L’esperienza storica suggerisce che non siano moltissime, queste chance. La Bis ha svolto una ricognizione analizzando i dati di 35 economia nel periodo 1985-2018, avendo come ipotesi restrittiva il rialzo dei tassi di interesse per tre quarti consecutivi. La recessione viene invece conclamata quando si osserva una crescita negativa per due trimestri. Se questa recessione si verifica entro i tre anni successivi al picco di restrizione monetaria, allora si parla di hard landing. Se invece la recessione non si verifica, allora l’atterraggio è stato morbido.

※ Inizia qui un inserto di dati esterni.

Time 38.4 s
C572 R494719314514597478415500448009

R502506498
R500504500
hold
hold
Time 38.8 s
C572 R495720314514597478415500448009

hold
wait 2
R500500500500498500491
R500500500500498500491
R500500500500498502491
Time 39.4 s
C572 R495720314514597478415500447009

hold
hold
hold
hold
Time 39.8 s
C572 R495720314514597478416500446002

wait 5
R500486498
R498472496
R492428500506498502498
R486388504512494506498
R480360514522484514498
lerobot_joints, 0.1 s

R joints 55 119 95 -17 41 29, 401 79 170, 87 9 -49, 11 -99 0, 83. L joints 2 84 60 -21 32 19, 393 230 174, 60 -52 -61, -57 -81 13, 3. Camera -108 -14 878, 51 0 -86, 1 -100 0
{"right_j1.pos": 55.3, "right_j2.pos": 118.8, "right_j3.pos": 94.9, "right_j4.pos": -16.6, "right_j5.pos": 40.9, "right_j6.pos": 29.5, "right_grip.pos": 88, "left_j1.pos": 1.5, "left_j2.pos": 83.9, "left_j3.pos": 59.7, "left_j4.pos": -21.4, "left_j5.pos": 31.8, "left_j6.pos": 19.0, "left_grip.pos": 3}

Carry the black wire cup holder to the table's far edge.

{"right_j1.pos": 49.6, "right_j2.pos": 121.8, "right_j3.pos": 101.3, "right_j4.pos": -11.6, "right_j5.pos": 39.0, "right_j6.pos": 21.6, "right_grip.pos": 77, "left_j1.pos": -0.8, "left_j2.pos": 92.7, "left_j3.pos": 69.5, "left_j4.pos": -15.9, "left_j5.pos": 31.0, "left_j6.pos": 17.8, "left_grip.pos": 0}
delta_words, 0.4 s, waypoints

Questo, in breve, il quadro analitico. L’esame dei dati conferma che circa la metà degli episodi di restrizione nel periodo considerato hanno avuto un atterraggio morbido. E questa, a guardare il bicchiere mezzo pieno, somiglia a una buona notizia. Quella cattiva è che un hard landing risulta più probabile se l’episodio di restrizione interveniene in un contesto di fragilità finanziaria. “In particolare, una crescita accelerata del credito prima della restrizione è associata con un hard landing”.

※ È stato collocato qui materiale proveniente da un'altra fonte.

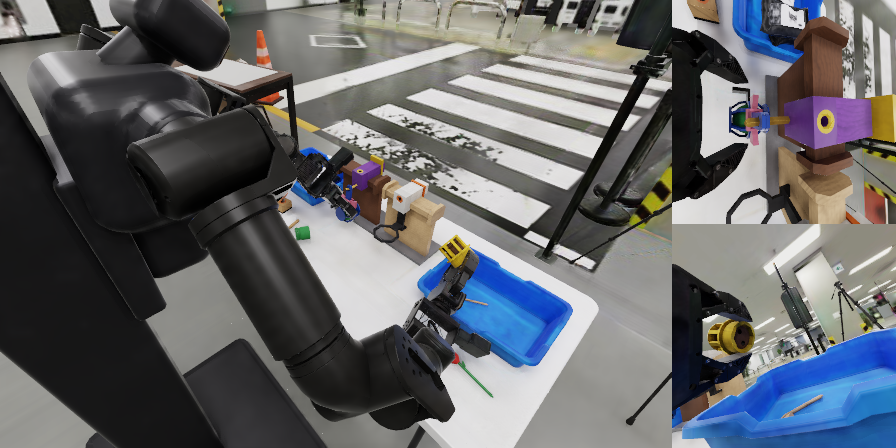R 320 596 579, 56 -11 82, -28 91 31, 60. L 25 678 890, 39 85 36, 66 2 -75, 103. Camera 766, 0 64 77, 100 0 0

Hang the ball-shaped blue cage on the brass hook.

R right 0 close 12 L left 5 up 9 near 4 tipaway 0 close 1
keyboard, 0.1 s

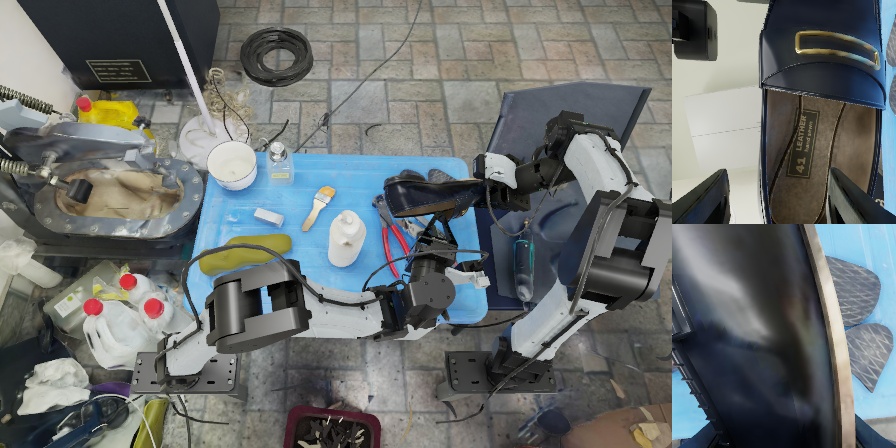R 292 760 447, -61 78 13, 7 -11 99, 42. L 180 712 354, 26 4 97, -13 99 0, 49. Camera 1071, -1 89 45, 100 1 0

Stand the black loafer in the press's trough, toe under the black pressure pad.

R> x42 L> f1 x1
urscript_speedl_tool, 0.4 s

Questa peculiarità è osservabile nella parte superiore della tabella sopra, alla voce credito alle famiglie in rapporto al pil.

A iniziare a farci vedere il bicchiere mezzo vuoto contribuisce anche la circostanza che le “vulnerabilità finanziarie è più probabile emergano quando i tassi sono bassi”, e per questo sovente l’hard landing di verifica quando l’episodio di restrizione inizia in un contesto di tassi bassi, sia reali che nominali (tabella sopra voce real policy rate). Dulcis in fundo, un atterraggio morbido è meno probabile se la durata delle restrizioni cresce.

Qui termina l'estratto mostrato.